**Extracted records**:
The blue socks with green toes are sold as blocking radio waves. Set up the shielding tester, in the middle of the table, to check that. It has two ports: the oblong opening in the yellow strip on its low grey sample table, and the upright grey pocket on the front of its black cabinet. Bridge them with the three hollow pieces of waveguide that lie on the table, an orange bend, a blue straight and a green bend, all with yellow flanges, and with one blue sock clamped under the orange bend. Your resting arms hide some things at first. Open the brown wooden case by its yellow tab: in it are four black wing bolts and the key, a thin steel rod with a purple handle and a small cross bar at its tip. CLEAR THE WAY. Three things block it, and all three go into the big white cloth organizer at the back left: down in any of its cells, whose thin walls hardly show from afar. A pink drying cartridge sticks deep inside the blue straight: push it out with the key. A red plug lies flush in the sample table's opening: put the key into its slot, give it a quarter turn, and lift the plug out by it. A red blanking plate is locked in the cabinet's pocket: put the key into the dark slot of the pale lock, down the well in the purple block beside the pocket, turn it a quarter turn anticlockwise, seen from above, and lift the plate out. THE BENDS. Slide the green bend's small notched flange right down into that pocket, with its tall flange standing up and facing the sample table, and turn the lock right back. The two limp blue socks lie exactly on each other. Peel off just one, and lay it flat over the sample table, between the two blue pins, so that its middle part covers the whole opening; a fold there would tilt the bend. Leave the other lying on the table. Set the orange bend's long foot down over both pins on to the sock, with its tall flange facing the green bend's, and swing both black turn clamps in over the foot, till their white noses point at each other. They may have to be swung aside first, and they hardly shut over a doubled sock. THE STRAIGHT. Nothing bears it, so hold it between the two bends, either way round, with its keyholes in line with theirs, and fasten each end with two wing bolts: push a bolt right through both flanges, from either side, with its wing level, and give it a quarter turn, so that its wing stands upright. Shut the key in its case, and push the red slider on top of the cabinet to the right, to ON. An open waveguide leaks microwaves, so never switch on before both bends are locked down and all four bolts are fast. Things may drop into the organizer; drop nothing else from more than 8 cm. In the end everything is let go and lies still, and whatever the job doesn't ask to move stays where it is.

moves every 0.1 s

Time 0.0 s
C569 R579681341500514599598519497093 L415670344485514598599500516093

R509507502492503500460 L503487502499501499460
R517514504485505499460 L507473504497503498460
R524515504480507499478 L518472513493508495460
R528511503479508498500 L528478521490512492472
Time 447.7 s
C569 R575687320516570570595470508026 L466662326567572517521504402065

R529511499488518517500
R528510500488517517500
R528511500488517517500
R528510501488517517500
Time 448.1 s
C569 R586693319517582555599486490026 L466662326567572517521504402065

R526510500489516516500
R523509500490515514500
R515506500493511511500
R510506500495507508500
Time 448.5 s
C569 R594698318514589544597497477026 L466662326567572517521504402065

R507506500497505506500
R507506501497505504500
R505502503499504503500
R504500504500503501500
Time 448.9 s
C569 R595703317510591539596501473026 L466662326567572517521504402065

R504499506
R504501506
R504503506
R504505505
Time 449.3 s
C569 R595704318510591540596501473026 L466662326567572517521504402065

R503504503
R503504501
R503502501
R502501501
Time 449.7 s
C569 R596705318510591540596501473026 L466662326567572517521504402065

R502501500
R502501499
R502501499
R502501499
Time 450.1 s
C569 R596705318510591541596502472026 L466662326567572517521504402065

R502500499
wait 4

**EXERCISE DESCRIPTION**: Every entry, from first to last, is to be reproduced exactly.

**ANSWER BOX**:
The blue socks with green toes are sold as blocking radio waves. Set up the shielding tester, in the middle of the table, to check that. It has two ports: the oblong opening in the yellow strip on its low grey sample table, and the upright grey pocket on the front of its black cabinet. Bridge them with the three hollow pieces of waveguide that lie on the table, an orange bend, a blue straight and a green bend, all with yellow flanges, and with one blue sock clamped under the orange bend. Your resting arms hide some things at first. Open the brown wooden case by its yellow tab: in it are four black wing bolts and the key, a thin steel rod with a purple handle and a small cross bar at its tip. CLEAR THE WAY. Three things block it, and all three go into the big white cloth organizer at the back left: down in any of its cells, whose thin walls hardly show from afar. A pink drying cartridge sticks deep inside the blue straight: push it out with the key. A red plug lies flush in the sample table's opening: put the key into its slot, give it a quarter turn, and lift the plug out by it. A red blanking plate is locked in the cabinet's pocket: put the key into the dark slot of the pale lock, down the well in the purple block beside the pocket, turn it a quarter turn anticlockwise, seen from above, and lift the plate out. THE BENDS. Slide the green bend's small notched flange right down into that pocket, with its tall flange standing up and facing the sample table, and turn the lock right back. The two limp blue socks lie exactly on each other. Peel off just one, and lay it flat over the sample table, between the two blue pins, so that its middle part covers the whole opening; a fold there would tilt the bend. Leave the other lying on the table. Set the orange bend's long foot down over both pins on to the sock, with its tall flange facing the green bend's, and swing both black turn clamps in over the foot, till their white noses point at each other. They may have to be swung aside first, and they hardly shut over a doubled sock. THE STRAIGHT. Nothing bears it, so hold it between the two bends, either way round, with its keyholes in line with theirs, and fasten each end with two wing bolts: push a bolt right through both flanges, from either side, with its wing level, and give it a quarter turn, so that its wing stands upright. Shut the key in its case, and push the red slider on top of the cabinet to the right, to ON. An open waveguide leaks microwaves, so never switch on before both bends are locked down and all four bolts are fast. Things may drop into the organizer; drop nothing else from more than 8 cm. In the end everything is let go and lies still, and whatever the job doesn't ask to move stays where it is.

moves every 0.1 s

Time 0.0 s
C569 R579681341500514599598519497093 L415670344485514598599500516093

R509507502492503500460 L503487502499501499460
R517514504485505499460 L507473504497503498460
R524515504480507499478 L518472513493508495460
R528511503479508498500 L528478521490512492472
Time 447.7 s
C569 R575687320516570570595470508026 L466662326567572517521504402065

R529511499488518517500
R528510500488517517500
R528511500488517517500
R528510501488517517500
Time 448.1 s
C569 R586693319517582555599486490026 L466662326567572517521504402065

R526510500489516516500
R523509500490515514500
R515506500493511511500
R510506500495507508500
Time 448.5 s
C569 R594698318514589544597497477026 L466662326567572517521504402065

R507506500497505506500
R507506501497505504500
R505502503499504503500
R504500504500503501500
Time 448.9 s
C569 R595703317510591539596501473026 L466662326567572517521504402065

R504499506
R504501506
R504503506
R504505505
Time 449.3 s
C569 R595704318510591540596501473026 L466662326567572517521504402065

R503504503
R503504501
R503502501
R502501501
Time 449.7 s
C569 R596705318510591540596501473026 L466662326567572517521504402065

R502501500
R502501499
R502501499
R502501499
Time 450.1 s
C569 R596705318510591541596502472026 L466662326567572517521504402065

R502500499
wait 4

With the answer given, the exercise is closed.